3.5. Bogus Information Attack
Disseminating bogus information could cause different results with respect to the intent. For example, a
selfish attacker that manipulates other vehicles to take alternative roads is generally considered harmless.
However, a malicious attacker could do the same in order to cause serious accidents. We researched and
categorized previous works about disseminating false information and the results are presented as follows.
The proposed solutions use a wide range of mechanisms such as verifiable multilateration and watchdog,
since there are numerous kinds of false information which could be disseminated by the attacker.
Kim et al. [65] propose a message filtering model to effectively detect bogus information. The model
includes a threshold curve and a certainty of event (CoE) curve. The CoE, which indicates the confidence
level of a received message, is calculated by combining the data from various sources such as local sensors,
RSUs and reputation mechanism. Priorities of the sources could be changed by the specific application for
the event so as to minimize computation. For example, a warning message about the road condition that
comes from a nearby trusted RSU could override other sources and make it unnecessary to check them. The
more a vehicle approaches to a real event, the more it receives messages reporting the event which
increases the CoE value. Since the solution relies on honest majority, an attacker which controls a small
fraction of the network cannot deceive the vehicle. The threshold curve shows the insensitivity of the driver
with respect to the distance to the event. Sensitivity and the distance to the event are inversely proportional.
Therefore, while the threshold value is decreasing, the CoE value keeps increasing and, if it exceeds the
threshold value which is assigned according to the application, the driver is warned with an alert message
and the reputations of vehicles which reported the event will be increased. Otherwise, the alert is discarded;
meaning it is considered bogus and the reputations of corresponding vehicles will be decreased and if they
continue lying, their messages may be filtered. However, on the whole, it does not address bogus
information attacks in various applications except the Electronic Emergency Brake Light (EEBL)
application, which enables broadcasting self-generated emergency brake event information to nearby
vehicles.
Another solution called Misbehavior Detection System (MDS) was devised by Raya et al. [66] to detect
neighboring attackers disseminating bogus information. It is assumed that there is a Certificate Authority
(CA) which provides one public/private key pair and a certificate for each vehicle. Also they use entropy, a
typical measure of information, to make it possible for a vehicle to represent and compare normal and
anomalous behaviors in order to detect the attacker. After that, the vehicle performs k-means clustering,
partitioning observation space into k clusters in a way that the sum of distances of all points to the
corresponding cluster centroids are minimized. Therefore, the vehicle could detect which neighbor(s)
differentiates from other neighbors since it is the attacker. For instance, if high velocity information
received from a neighboring attacker is contradictory to the state of the honest majority in a traffic jam, it
will be detected. After detection, another proposed protocol, Local Eviction of Attackers by Voting
Evaluators (LEAVE), is activated to isolate the attacker by revoking its certificate. Although the system is
effective and efficient, it requires an honest majority. If there are too many compromised neighbors, they
could dominate what “normal” behavior looks like and the attacker could remain undetected.

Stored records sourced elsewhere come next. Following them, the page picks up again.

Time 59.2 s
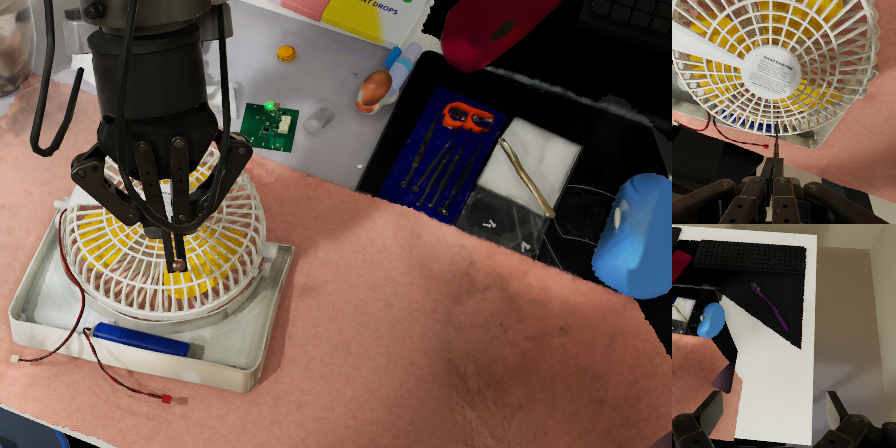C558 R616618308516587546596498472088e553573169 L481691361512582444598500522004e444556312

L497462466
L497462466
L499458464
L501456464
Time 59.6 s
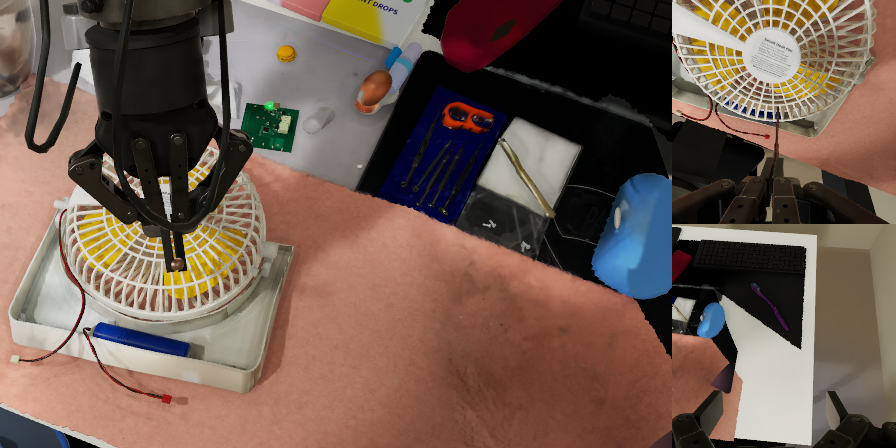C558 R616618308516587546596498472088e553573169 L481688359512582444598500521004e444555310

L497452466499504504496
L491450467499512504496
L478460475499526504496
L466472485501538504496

Ghosh et al. [67] propose a scheme for post-crash notification (PCN) applications. It is assumed that the
trajectories which a vehicle V follows in case of no alert and receiving a PCN alert conforms a free flow
mobility model and a crash-modulated mobility model, respectively. Upon receiving a PCN alert, V
analyzes its drivers behaviors in response to the alert for a while and compares the actual trajectory and the
expected trajectory based on the model. Based on the deviation, the alert is considered as valid or not. For
example, if V comes across a crash site and the location of the site is different from the one reported by the
PCN alert, Vs actual trajectories deviate from what was expected. Therefore, it is possible for each
individual vehicle to identify the root-cause of misbehaviors by utilizing a cause-tree. After that, the
scheme will be able to determine a response with respect to the identified root-cause. Even though the
proposed scheme provides reasonable detection rates according to simulations, modeling expected
trajectories for every possible alert situation in a sensitive manner is not a feasible solution [5].
3.5.1 False Position Information
In VANETs, false position information could cause a severe decrease in the overall packet delivery ratio
which affects reliability. Since safety-related applications need reliable position information, serious safety
issues could arise. Various approaches are proposed for detection.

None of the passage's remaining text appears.